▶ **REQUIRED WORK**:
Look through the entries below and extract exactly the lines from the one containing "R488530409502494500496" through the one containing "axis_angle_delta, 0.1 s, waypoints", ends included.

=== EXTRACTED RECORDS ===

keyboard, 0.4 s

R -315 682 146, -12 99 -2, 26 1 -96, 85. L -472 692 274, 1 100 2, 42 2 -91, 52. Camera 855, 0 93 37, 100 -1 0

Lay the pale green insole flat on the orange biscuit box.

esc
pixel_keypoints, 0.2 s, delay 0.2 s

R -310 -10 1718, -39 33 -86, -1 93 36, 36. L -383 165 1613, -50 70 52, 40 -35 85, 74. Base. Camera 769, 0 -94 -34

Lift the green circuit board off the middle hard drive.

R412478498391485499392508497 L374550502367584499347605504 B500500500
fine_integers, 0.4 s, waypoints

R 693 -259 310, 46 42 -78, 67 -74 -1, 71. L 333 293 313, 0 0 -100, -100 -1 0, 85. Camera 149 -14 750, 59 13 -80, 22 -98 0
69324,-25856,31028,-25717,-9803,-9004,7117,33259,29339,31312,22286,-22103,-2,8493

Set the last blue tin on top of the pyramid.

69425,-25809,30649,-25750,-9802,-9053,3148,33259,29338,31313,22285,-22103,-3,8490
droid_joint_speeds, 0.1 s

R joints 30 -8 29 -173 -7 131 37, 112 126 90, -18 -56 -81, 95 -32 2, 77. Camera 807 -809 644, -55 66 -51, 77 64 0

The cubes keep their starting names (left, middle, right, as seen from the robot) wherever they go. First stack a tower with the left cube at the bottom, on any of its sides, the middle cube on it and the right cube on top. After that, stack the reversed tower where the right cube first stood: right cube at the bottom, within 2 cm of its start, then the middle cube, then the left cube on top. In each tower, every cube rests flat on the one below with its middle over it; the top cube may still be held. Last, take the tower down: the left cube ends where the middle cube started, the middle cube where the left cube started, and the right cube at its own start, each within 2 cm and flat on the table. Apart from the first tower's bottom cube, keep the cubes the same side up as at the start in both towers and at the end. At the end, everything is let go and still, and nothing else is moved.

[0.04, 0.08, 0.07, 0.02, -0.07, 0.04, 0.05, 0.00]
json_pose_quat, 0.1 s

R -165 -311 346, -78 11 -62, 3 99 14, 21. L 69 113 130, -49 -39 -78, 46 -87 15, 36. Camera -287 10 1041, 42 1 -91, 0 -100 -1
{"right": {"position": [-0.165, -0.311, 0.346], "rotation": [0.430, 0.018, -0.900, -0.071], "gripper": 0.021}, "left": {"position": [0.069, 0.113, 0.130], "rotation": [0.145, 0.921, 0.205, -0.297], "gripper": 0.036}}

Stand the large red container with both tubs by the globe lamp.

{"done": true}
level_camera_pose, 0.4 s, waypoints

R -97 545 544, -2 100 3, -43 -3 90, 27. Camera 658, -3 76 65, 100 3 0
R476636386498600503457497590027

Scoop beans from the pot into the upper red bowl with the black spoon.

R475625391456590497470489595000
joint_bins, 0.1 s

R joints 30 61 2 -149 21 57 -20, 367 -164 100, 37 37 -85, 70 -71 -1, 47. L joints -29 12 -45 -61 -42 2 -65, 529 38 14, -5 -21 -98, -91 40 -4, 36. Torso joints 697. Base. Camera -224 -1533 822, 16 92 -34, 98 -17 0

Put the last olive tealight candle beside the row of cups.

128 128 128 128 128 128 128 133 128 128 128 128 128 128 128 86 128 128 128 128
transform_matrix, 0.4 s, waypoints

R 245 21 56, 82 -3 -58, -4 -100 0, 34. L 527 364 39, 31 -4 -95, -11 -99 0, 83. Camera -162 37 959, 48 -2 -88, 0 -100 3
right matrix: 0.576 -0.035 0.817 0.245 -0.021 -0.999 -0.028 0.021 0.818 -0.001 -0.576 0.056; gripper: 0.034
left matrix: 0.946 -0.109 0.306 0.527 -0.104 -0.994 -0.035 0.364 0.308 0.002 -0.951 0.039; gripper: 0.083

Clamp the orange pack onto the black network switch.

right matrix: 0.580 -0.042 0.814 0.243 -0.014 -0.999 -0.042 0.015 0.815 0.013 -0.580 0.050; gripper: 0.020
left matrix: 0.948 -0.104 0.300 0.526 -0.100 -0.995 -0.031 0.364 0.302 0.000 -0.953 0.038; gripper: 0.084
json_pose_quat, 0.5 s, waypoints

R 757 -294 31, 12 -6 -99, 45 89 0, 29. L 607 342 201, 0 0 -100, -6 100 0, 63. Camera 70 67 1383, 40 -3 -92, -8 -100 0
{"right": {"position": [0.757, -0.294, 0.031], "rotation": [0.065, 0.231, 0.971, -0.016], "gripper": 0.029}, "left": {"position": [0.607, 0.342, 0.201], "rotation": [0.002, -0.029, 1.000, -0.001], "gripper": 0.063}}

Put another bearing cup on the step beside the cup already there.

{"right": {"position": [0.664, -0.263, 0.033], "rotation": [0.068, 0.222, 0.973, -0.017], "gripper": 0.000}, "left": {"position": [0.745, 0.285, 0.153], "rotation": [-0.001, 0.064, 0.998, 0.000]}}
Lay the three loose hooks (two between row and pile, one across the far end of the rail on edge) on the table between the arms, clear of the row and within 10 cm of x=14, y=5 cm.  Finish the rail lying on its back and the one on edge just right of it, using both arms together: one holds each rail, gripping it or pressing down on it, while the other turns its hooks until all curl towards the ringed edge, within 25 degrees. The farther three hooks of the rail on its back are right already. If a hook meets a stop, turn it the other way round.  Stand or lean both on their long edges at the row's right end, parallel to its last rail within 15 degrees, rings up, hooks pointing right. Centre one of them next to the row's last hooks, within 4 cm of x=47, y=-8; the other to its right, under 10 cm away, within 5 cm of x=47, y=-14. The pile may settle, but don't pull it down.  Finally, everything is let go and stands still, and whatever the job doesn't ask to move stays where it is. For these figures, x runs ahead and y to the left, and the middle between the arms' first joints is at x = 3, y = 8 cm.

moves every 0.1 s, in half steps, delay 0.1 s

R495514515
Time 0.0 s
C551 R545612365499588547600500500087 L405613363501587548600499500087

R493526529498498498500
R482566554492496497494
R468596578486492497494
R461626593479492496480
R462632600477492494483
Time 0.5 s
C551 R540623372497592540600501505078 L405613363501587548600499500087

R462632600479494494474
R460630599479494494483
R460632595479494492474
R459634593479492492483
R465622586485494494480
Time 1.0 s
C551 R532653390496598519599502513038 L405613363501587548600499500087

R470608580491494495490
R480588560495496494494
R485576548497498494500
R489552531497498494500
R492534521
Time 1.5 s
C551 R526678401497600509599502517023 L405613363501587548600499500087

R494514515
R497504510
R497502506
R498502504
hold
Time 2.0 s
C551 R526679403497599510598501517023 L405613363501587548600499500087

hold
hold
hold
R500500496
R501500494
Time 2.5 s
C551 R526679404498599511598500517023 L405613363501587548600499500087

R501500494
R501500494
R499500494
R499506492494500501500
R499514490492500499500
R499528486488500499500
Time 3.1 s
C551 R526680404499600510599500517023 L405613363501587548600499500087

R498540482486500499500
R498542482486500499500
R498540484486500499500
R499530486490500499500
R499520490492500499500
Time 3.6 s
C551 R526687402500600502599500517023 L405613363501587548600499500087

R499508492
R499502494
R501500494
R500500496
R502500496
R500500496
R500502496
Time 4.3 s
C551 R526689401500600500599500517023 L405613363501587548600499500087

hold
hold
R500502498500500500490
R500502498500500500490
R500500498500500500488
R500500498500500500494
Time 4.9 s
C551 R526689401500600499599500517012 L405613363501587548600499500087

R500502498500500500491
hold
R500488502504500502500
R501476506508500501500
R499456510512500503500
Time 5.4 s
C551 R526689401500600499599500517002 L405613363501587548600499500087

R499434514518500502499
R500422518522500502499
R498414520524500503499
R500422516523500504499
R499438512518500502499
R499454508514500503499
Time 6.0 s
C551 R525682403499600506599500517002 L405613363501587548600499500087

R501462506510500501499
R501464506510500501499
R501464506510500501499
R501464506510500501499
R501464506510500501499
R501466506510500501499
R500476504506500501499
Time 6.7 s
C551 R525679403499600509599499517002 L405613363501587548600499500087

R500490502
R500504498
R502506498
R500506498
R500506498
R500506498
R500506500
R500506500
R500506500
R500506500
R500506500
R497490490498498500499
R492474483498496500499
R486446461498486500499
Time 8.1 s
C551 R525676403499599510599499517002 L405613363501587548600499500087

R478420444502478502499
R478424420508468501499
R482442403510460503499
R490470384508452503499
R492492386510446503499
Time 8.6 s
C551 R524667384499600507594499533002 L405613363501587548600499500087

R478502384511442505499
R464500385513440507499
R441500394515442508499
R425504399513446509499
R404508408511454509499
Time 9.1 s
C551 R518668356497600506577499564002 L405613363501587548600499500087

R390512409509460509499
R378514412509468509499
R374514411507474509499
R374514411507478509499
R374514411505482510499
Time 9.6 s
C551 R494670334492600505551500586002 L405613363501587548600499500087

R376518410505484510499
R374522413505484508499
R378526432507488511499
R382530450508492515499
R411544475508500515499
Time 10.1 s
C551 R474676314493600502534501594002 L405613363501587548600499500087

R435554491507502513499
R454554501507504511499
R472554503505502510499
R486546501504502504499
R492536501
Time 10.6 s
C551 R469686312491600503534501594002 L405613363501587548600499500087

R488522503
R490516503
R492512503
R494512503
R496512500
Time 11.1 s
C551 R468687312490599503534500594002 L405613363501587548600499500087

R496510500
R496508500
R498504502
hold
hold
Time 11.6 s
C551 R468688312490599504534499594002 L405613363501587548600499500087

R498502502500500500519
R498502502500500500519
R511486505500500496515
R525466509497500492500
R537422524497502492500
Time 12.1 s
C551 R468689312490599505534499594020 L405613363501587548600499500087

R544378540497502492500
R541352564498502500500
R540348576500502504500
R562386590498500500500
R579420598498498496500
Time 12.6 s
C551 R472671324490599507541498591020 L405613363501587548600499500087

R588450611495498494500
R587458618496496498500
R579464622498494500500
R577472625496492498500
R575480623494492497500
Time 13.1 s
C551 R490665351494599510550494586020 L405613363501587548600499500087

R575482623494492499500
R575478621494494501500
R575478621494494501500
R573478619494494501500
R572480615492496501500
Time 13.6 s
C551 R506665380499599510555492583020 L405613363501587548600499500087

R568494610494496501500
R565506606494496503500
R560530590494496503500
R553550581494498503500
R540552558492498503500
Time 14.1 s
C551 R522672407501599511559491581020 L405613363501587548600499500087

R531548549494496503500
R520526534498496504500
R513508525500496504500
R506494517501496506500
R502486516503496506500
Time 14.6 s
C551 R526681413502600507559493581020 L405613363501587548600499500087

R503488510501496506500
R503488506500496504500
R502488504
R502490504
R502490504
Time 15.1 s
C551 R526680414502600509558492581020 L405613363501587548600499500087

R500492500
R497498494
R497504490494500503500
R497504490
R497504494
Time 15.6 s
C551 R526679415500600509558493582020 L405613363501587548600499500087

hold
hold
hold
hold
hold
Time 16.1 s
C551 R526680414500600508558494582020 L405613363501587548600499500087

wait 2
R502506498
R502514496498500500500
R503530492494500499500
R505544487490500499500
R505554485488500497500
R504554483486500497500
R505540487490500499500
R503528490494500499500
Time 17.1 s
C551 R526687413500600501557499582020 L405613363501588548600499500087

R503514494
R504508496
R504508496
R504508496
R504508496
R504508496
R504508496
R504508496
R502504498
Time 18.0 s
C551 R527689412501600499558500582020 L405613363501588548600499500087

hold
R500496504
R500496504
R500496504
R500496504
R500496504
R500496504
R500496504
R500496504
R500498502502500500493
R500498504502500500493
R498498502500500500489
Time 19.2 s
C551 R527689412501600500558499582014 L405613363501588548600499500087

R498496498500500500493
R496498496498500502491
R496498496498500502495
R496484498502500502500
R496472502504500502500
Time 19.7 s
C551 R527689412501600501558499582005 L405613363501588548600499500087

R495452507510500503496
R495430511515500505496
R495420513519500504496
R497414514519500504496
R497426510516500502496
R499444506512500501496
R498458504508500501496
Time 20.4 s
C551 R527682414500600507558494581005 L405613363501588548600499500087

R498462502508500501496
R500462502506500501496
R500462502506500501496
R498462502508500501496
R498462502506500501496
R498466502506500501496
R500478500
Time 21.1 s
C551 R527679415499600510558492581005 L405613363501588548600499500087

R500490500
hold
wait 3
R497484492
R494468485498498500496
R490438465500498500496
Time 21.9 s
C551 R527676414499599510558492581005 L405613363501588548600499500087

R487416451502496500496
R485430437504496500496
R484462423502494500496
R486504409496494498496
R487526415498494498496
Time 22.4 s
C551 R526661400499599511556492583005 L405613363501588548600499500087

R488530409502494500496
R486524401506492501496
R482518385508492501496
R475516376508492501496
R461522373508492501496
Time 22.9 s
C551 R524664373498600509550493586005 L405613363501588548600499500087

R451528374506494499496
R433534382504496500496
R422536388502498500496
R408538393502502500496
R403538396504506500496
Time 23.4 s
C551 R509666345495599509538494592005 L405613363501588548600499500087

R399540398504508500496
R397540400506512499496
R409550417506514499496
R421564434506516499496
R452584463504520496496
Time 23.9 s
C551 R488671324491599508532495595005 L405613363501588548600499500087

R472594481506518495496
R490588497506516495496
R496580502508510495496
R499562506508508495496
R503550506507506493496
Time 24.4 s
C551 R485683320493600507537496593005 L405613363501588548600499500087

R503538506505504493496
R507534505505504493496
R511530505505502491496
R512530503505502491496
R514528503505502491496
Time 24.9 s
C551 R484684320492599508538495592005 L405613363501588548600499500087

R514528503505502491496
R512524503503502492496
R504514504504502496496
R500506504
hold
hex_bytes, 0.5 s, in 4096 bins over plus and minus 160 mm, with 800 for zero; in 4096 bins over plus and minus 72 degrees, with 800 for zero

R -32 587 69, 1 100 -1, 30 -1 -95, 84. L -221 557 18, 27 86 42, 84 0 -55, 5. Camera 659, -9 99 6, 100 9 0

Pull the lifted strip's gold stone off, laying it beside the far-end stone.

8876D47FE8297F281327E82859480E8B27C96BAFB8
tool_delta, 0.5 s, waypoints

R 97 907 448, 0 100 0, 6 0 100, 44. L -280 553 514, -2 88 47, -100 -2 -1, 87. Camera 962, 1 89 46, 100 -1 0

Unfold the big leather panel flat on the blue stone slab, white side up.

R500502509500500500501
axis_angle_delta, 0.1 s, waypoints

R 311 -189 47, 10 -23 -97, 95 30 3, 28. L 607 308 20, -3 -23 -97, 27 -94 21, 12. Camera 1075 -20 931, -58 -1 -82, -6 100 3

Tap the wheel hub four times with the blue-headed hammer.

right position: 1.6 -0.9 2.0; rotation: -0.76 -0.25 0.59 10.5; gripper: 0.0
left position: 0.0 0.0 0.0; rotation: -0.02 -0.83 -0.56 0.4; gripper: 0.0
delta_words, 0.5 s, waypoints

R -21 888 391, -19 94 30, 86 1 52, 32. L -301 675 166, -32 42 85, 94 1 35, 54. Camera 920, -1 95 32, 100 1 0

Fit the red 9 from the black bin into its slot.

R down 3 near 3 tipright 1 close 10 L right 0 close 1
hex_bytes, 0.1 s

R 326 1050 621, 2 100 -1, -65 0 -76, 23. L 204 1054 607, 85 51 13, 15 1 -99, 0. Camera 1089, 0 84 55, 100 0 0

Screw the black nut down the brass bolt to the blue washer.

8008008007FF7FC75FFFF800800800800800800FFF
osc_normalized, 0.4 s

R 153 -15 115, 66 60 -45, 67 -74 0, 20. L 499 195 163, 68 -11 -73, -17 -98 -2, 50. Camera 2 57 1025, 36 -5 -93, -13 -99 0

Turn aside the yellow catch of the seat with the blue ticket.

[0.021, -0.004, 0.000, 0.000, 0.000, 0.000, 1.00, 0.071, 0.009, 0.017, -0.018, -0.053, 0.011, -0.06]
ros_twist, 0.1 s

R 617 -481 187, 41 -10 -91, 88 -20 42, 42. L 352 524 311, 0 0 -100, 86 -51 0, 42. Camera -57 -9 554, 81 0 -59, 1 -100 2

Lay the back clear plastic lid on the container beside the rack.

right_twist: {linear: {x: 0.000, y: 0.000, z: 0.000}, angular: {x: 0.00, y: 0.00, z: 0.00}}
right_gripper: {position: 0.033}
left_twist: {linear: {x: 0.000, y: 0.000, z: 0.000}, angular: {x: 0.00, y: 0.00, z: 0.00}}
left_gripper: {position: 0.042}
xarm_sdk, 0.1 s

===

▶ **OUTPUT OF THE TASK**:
R488530409502494500496
R486524401506492501496
R482518385508492501496
R475516376508492501496
R461522373508492501496
Time 22.9 s
C551 R524664373498600509550493586005 L405613363501588548600499500087

R451528374506494499496
R433534382504496500496
R422536388502498500496
R408538393502502500496
R403538396504506500496
Time 23.4 s
C551 R509666345495599509538494592005 L405613363501588548600499500087

R399540398504508500496
R397540400506512499496
R409550417506514499496
R421564434506516499496
R452584463504520496496
Time 23.9 s
C551 R488671324491599508532495595005 L405613363501588548600499500087

R472594481506518495496
R490588497506516495496
R496580502508510495496
R499562506508508495496
R503550506507506493496
Time 24.4 s
C551 R485683320493600507537496593005 L405613363501588548600499500087

R503538506505504493496
R507534505505504493496
R511530505505502491496
R512530503505502491496
R514528503505502491496
Time 24.9 s
C551 R484684320492599508538495592005 L405613363501588548600499500087

R514528503505502491496
R512524503503502492496
R504514504504502496496
R500506504
hold
hex_bytes, 0.5 s, in 4096 bins over plus and minus 160 mm, with 800 for zero; in 4096 bins over plus and minus 72 degrees, with 800 for zero

R -32 587 69, 1 100 -1, 30 -1 -95, 84. L -221 557 18, 27 86 42, 84 0 -55, 5. Camera 659, -9 99 6, 100 9 0

Pull the lifted strip's gold stone off, laying it beside the far-end stone.

8876D47FE8297F281327E82859480E8B27C96BAFB8
tool_delta, 0.5 s, waypoints

R 97 907 448, 0 100 0, 6 0 100, 44. L -280 553 514, -2 88 47, -100 -2 -1, 87. Camera 962, 1 89 46, 100 -1 0

Unfold the big leather panel flat on the blue stone slab, white side up.

R500502509500500500501
axis_angle_delta, 0.1 s, waypoints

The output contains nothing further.